Anyone who knows how to define the lexer rule?
A bit more detail...
""
succeeds""""
succeeds\" "
succeeds"\""
succeeds (at EOF)"\""\n""
fails (it greedily pulls in the\n
and"
Example: (text.txt)
""
""""
"\" "
"\""
""
grun test tokens -tokens < test.txt
line 5:1 token recognition error at: '"'
[@0,0:1='""',<StringLiteral>,1:0]
[@1,2:2='\n',<'
'>,1:2]
[@2,3:6='""""',<StringLiteral>,2:0]
[@3,7:7='\n',<'
'>,2:4]
[@4,8:12='"\" "',<StringLiteral>,3:0]
[@5,13:13='\n',<'
'>,3:5]
[@6,14:19='"\""\n"',<StringLiteral>,4:0]
[@7,21:20='<EOF>',<EOF>,5:2]
\""
and """
at the end of a StringListeral are not being handled the same.
Here's the ATN for that rule:
From this diagram it's not clear why they should be handled differently.

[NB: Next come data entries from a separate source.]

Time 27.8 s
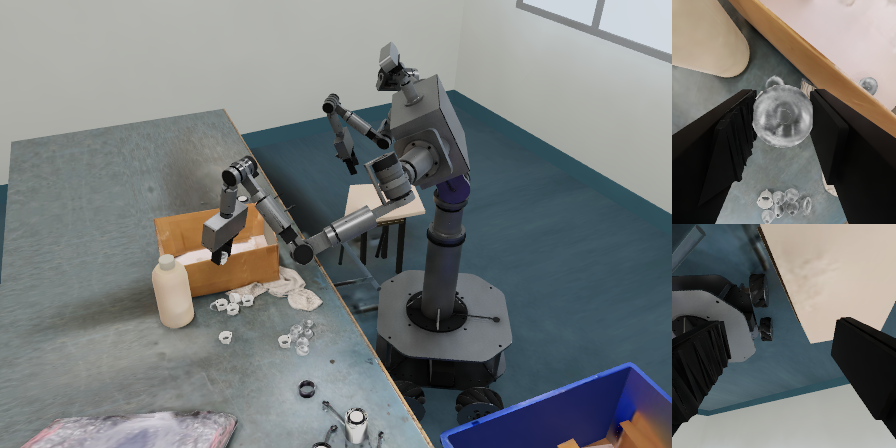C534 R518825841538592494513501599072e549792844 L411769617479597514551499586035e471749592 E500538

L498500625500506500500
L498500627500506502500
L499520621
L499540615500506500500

They appear to be parallel constructs.
More research
Test Grammar (small change to simplify ATN):
grammar test
;
start: StringLiteral (WS? StringLiteral)+;
StringLiteral: '"' ( (('\\' | '"') '"') | ~["])* '"';
WS: [ \t\n\r]+;
The ATN for StringLiteral in this grammar:
OK, let's walk through this ATN with the input "\""\n"

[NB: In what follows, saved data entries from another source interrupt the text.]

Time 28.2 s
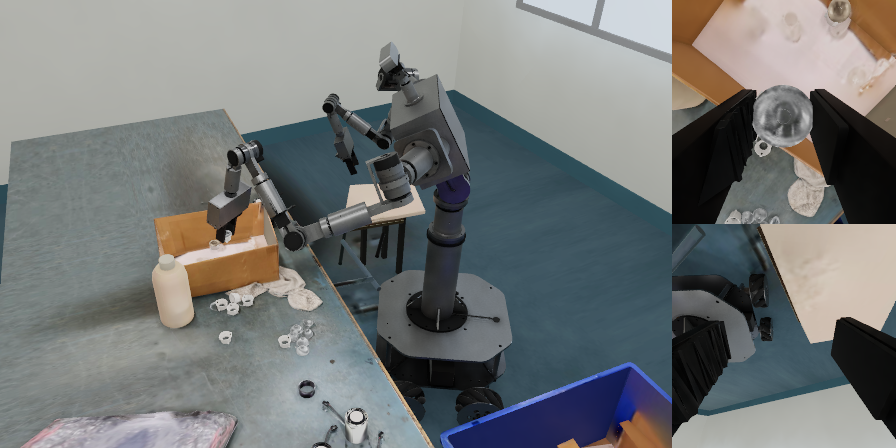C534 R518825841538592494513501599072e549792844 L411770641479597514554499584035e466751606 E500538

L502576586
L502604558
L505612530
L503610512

unconsumed input | transition |
---|---|
"\""\n" | 1 -ε-> 5 |
"\""\n" | 5 -"-> 11 |
\""\n" | 11 -ε-> 9 |
\""\n" | 9 -ε-> 6 |
\""\n" | 6 -\-> 7 |
""\n" | 7 -"-> 10 |
"\n" | 10 -ε-> 13 |
"\n" | 13 -ε-> 11 |
"\n" | 11 -ε-> 12 |
"\n" | 12 -ε-> 14 |
"\n" | 14 -"-> 15 |
\n" | 15 -ε-> 2 |
We should reach State 2
with the "
before the \n
, which would be the desired behavior.
Instead, we see it continue on to consume the \n
and the next "
line 2:1 token recognition error at: '"'
[@0,0:5='"\""\n"',<StringLiteral>,1:0]
[@1,7:6='<EOF>',<EOF>,2:2]
In order for this to be valid, there must be a path from state 11 to state 2 that consumes a \n
and a "
(and I'm not seeing it)
Maybe I'm missing something, but it's looking more and more like a bug to me.